The express purpose of this treaty was to establish an unequivocal prohibition against nuclear weapons, based on the unmanageable and unacceptable consequences of their use. It was an effort (supported largely by the Global South) to pursue prohibition as a necessary precursor to elimination. The effort was understood as one example of the “effective measures relating to … nuclear disarmament” called for in Article VI of the NPT.

Sagan’s criticism of the prohibition treaty is all the more surprising because he argued in 2009 that nuclear disarmament is a shared responsibility and that both nuclear-armed and non-nuclear armed states need to contribute to progress on Article VI. This is exactly what the states driving the humanitarian initiative have tried to do—yet somehow it is wrong.

Third, Sagan and Valentino insist that the treaty will be ineffective, but how can this be known in advance and over the long term? The purpose of the treaty is to delegitimize nuclear weapons based on basic principles of international humanitarian, human rights, and environmental law. Can the treaty’s supporters translate its norms into wider political effects that are consistent with the treaty? That remains to be seen. Evidence from other “humanitarian disarmament” treaties (such as the ban against anti-personnel land mines) and other nuclear initiatives (such as the movement against nuclear testing) certainly suggests it is possible.

But if not this treaty at this time, what? The treaty’s proponents well understand that they are working against powerful vested interests—that they are a relatively disempowered non-nuclear many compared to the empowered nuclear few. But are the 122 states that voted for the treaty expected instead to quietly accept a permanently nuclear-armed world and the dangers that go with it? To advocate only for those changes in nuclear practices that leave the logic of deterrence undisturbed and the legitimacy of nuclear violence intact? To trust the nuclear-armed to manage their arsenals “responsibly?” Are these states not allowed to exercise their collective will through the United Nations—to shift the debate on and context around a difficult transnational problem that affects them just as much as it affects the nuclear-armed? Arguing in advance that the treaty will be ineffective is arguing for the nuclear status quo—a status quo that a great many states find unacceptable.

Finally, Sagan and Valentino seem to reject the idea that nuclear weapons are illegitimate—an idea that underpins the humanitarian initiative and the prohibition treaty. They opt instead for what has been labelled elsewhere “responsible nuclear sovereignty.”  But the humanitarian initiative was not about nuancing deterrence and moderating nuclear weapon practices; the New Agenda Coalition and the Non-Aligned Movement have tried that for years. The core rationale of the prohibition treaty is that relying on imperfect deterrence practices seemingly in perpetuity is fundamentally dangerous, given what is known about the likely terrible consequences of even a “limited” nuclear war. The treaty and the humanitarian initiative are grappling with the age-old paradox of nuclear deterrence: that its effects, such as they are, require a credible threat to use nuclear weapons.

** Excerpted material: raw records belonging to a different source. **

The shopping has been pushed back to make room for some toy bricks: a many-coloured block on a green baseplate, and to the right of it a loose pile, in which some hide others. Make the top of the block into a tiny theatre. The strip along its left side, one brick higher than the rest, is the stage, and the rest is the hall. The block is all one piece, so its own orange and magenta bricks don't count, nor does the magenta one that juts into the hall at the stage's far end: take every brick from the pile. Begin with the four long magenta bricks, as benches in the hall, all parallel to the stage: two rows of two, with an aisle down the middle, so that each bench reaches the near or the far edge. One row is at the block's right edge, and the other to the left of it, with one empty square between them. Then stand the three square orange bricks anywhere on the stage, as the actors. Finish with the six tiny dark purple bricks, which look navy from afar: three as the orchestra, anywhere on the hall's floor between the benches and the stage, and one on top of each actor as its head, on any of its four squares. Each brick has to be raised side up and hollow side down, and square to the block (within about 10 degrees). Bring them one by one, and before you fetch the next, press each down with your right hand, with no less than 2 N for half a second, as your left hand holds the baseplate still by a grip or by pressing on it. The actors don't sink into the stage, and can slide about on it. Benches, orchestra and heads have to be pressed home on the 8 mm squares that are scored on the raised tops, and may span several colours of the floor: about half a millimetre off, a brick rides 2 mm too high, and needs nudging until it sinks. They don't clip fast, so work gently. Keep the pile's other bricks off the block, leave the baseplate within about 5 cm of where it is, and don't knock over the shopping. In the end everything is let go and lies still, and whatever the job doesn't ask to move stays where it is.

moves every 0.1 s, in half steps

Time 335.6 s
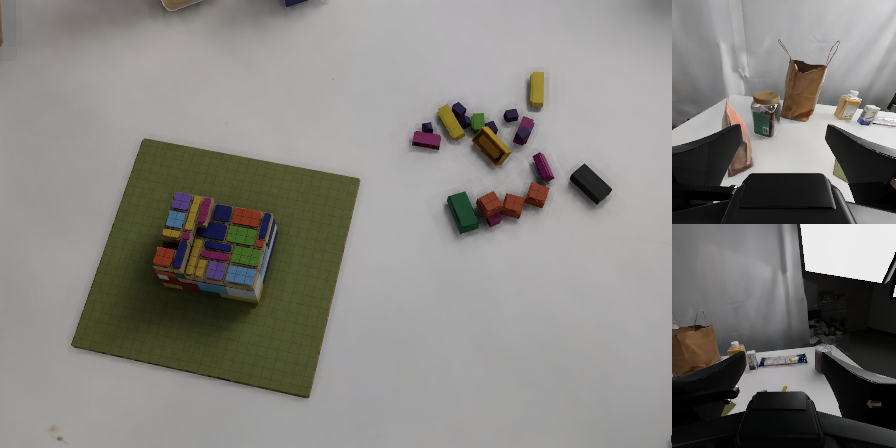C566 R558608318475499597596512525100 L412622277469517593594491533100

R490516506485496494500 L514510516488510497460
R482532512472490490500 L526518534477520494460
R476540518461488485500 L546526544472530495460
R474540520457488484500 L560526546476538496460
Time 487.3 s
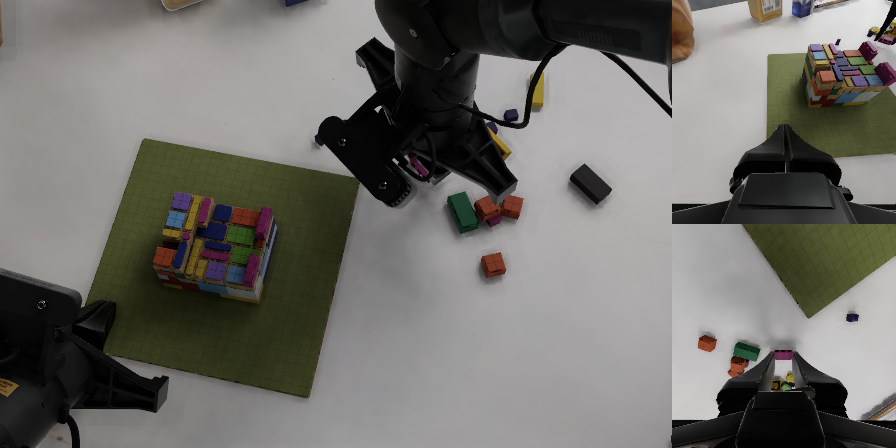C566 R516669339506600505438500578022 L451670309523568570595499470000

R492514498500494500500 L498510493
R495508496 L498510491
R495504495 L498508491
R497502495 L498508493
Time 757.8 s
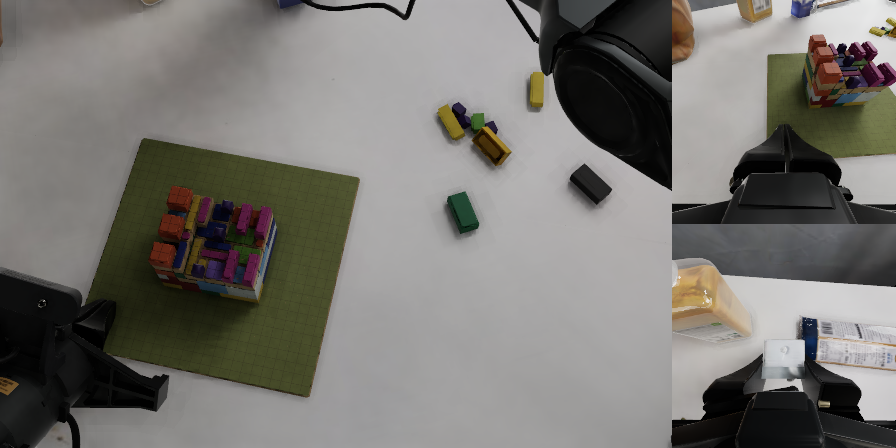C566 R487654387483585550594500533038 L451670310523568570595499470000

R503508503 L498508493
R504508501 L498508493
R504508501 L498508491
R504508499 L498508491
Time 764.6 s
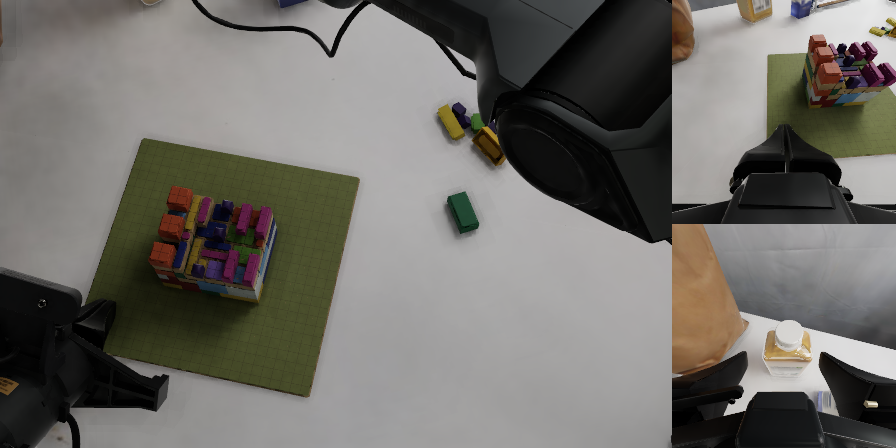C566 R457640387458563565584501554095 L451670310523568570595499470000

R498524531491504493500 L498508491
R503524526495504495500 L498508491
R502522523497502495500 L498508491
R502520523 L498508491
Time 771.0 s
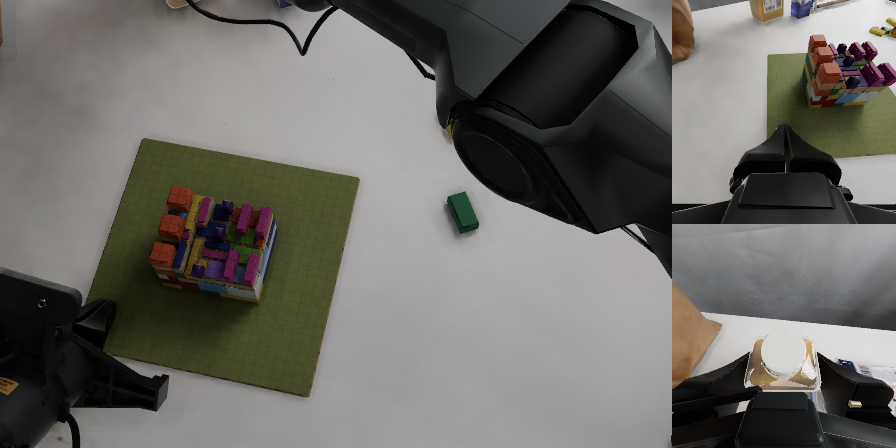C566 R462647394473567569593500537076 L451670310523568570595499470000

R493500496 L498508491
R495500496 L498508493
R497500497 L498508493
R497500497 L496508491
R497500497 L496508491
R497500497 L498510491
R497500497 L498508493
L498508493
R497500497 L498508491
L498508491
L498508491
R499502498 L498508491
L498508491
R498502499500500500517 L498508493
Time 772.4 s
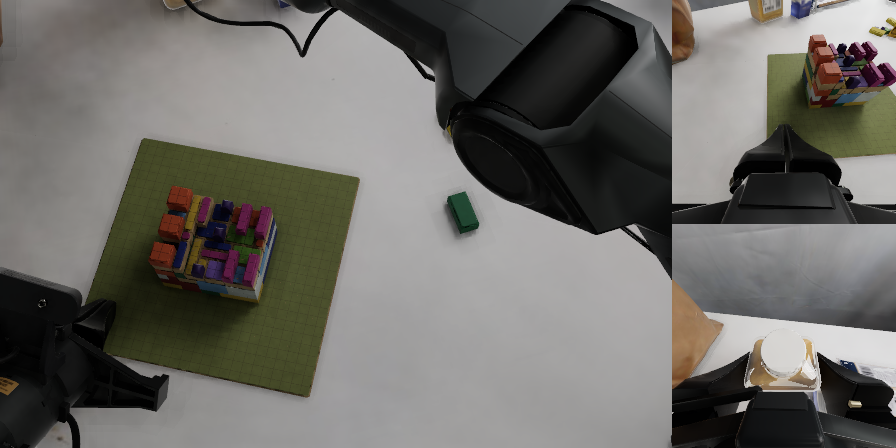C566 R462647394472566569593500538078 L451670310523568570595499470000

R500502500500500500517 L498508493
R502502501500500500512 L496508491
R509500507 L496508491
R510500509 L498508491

This requirement generates force structures, postures, and crisis behavior that can increase the chances of nuclear weapon use, all in the name of deterrence and security. It is the doctrine of nuclear deterrence that is ultimately the greatest source of nuclear risk—not specific nuclear practices such as expansive targeting or maintaining arsenals on high alert.

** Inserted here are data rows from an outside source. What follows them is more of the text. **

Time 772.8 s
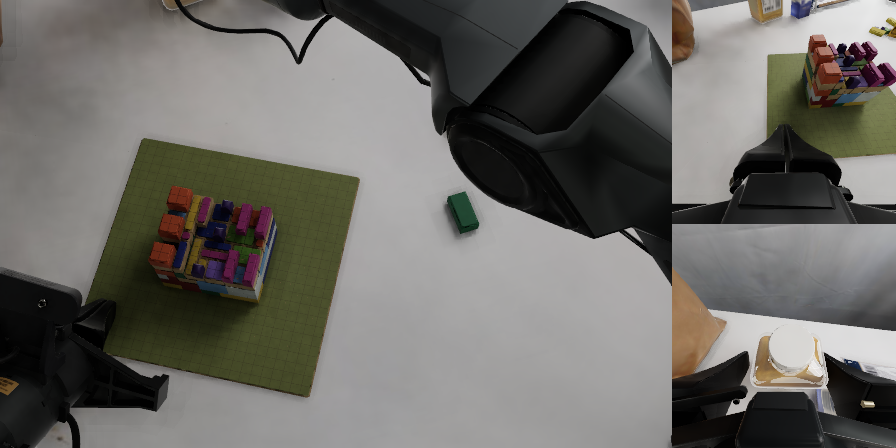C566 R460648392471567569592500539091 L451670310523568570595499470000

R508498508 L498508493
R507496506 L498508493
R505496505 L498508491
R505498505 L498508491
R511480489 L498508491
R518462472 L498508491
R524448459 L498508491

Sagan and Valentino argue that risk reduction measures should be prioritized instead of prohibition. But risk reduction and prohibition are not mutually exclusive. The Open-Ended Working Group’s report and the UN mandate for the prohibition treaty negotiations set out and advocated just such measures. Supporters of the humanitarian initiative, in recognition that the initiative isn’t reducible to the prohibition treaty alone, should continue to engage with recommendations for risk reduction, as Sagan and Valentino suggest. But what is essential is that such measures do not reinforce the perceived legitimacy of nuclear weapons—and that they are understood as temporary, pending the total elimination of nuclear weapons as envisioned in the NPT.